Der 31-Jährige sieht den beiden Tagen der Wahrheit mit Zuversicht entgegen: "Bisher fühle ich mich sehr wohl. Ich werde noch nicht ganz vorne landen, aber ich will beide Male gut hochkommen." Noch ist es zu früh, um an die Reserven zu gehen, schließlich sind es noch sechs Wochen bis zum Start der Frankreich-Rundfahrt (2.-24. Juli). "Ich bin reifer geworden und habe dazu gelernt", sagte er.
Kummer: "Habe Jan noch nie so konzentriert erlebt"
Mario Kummer, sportlicher Leiter vom Team T-Mobile, zeigt sich jedenfalls beeindruckt: "Ich habe Jan noch nie so hoch konzentriert erlebt. Er ist auf einem guten Weg. Warten wir ab, was die nächsten Tage bringen."
Aus Sicht seiner engeren Umgebung präsentiert sich Ullrich so ausgeglichen wie lange nicht mehr.
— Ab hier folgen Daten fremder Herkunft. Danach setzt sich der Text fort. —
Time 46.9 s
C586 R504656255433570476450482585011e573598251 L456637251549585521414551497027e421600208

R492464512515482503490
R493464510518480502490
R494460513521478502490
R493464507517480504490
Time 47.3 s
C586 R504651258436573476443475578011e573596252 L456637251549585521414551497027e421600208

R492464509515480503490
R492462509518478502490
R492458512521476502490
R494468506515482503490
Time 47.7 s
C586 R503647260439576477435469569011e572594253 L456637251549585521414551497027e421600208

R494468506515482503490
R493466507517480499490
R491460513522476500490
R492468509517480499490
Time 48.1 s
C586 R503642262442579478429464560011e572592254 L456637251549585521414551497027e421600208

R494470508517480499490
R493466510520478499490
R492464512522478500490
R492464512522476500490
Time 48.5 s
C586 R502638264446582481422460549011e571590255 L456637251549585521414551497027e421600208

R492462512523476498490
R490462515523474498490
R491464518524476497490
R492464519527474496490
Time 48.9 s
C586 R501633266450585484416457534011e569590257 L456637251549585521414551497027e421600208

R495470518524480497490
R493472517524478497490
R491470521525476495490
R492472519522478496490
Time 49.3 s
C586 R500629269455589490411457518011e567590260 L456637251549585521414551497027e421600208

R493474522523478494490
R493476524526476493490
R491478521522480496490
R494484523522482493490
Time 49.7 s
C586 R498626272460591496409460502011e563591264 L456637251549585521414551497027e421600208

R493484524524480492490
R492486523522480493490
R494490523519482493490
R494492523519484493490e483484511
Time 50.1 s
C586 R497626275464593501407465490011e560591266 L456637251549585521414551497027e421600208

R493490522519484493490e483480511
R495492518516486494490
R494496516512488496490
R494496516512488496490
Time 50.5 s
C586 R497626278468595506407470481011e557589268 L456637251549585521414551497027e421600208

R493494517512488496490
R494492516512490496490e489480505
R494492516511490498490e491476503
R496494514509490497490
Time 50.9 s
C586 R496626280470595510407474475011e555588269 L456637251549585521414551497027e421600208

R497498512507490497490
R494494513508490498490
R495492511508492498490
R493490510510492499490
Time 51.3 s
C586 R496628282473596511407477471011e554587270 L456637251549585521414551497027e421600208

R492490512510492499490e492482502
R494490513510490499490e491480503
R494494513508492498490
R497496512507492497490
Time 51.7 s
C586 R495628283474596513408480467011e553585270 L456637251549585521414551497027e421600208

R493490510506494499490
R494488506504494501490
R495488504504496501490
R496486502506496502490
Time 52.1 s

Selbst Fragen zur Trennung von seiner Lebensgefährtin Gaby bringen ihn kaum aus dem Gleichgewicht: "Ich bin erleichtert, dass es heraus ist und damit der Druck weg ist. Ich kann mich jetzt ganz auf das eine große Ziel Tour de France konzentrieren."
Tour de Suisse als nächster Härtetest
Nach dem Finale der Katalonien-Rundfahrt geht es wieder ins Training in die Toskana. Der nächste Härtetest folgt bei der Tour de Suisse (11.-19. Juni), dazwischen ist der Start beim Schwarzwald Grand Prix (4. Juni) vorgesehen. Sein großer Rivale Lance Armstrong will die letzte Phase der Vorbereitung bei der Dauphine Libere (5. bis 11. Juni) beginnen. Der Amerikaner trainiert wieder in seinem spanischen Domizil Gerona. Am Dienstag hatte er sein Team Discovery Channel am Giro-Ruhetag in Ravenna besucht.